Никак не получалось себя в руки взять. Тело сотрясало крупной дрожью.
А в голове такие предположения и догадки, что и появлению седины не удивилась бы. И пульс сбился, “звезды” перед глазами от ужаса мелькают…
Правая рука “смотрящего… Главный исполнитель его планов…
Это что? Кто? Как? Что под собой подразумевает?
Он убивал? Или только раздавал указания, как заместитель? Грабил? “Отжимал” бизнес, если опираться на намеки Миши? Вымогательство?
Что это значит, черт возьми?!
Таня не могла выговорить эти вопросы. Но они, и не озвученные, повисли между ними в темноте коридора так ясно, словно кто-то написал их горящими буквами. И Виталий каким-то образом понял все, что трясло ее, что она выговорить не могла…
Вновь этот взгляд. Мрачный и темный. Весом в тонну.
Не оставляющий надежды, что Таня что-то понимает не так. Размазывающий ее по земле. Перемалывающий в фарш, как Виталий когда-то говорил… Господи, как больно-то! И страшно…
А у него подбородок напряжен. Выдвинул вперед, отметая ее претензии и нападки. Жесткий разворот плеч, до которых ей теперь и дотронуться страшно. А ведь еще вчера утром, едва проснувшись, царапала их в страсти. И следы эти: от ее ногтей, от ее губ — не исчезли до сих пор.
— Я делал все, чтобы выбраться из того дерьма, в котором родился, Таня, — жестко бросил Виталий.
Емко.
Одним словом ответил на десяток вопросов. Да?
Заколотило так, что зубы застучали. Прикусила себе губу.

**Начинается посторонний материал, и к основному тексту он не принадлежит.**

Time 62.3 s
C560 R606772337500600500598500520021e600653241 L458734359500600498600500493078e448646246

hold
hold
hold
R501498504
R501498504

Адреналин в кровь выбросился в безумном количестве.
Виталий приблизился на шаг. Навис над ее лицом. Ухватил пальцами за подбородок, за щеки. Сильно. Без компромиссов. Заставил смотреть на него.

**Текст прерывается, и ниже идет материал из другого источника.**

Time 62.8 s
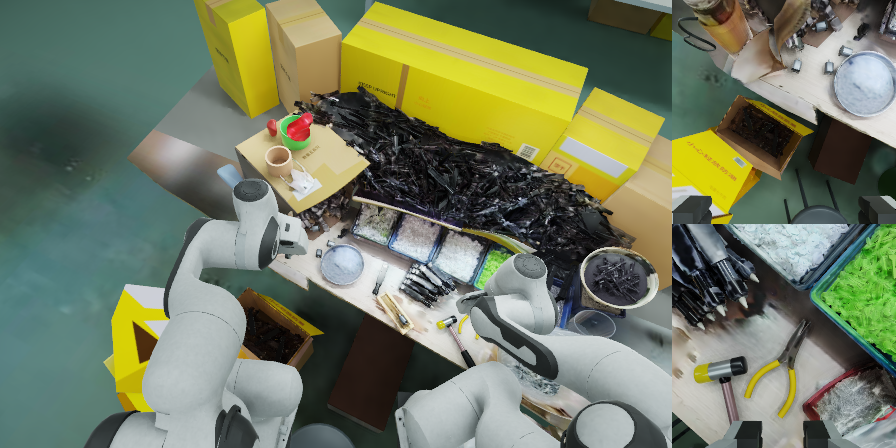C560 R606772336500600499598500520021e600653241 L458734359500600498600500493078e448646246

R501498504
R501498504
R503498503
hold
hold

— Не всем повезло стартануть нормально, как тебе, Танюша, например. — Виталий цедил слова сквозь зубы.
Почему-то от ласкового обращения ей стало только хуже. Как-то омерзительно от ужаса случившегося. Происходящего сейчас.
— И для того, чтобы выжить при таком раскладе, чистоплюйство приходится заталкивать себе в зад, или в глотку тому, кто тебя растоптать пытается. — Виталий крепко держал ее лицо. Запрокидывая. Даже было неприятно. И шею ломило. Но он не пускал. — Тут не до принципов, Танечка. Или про тебя и памяти не останется.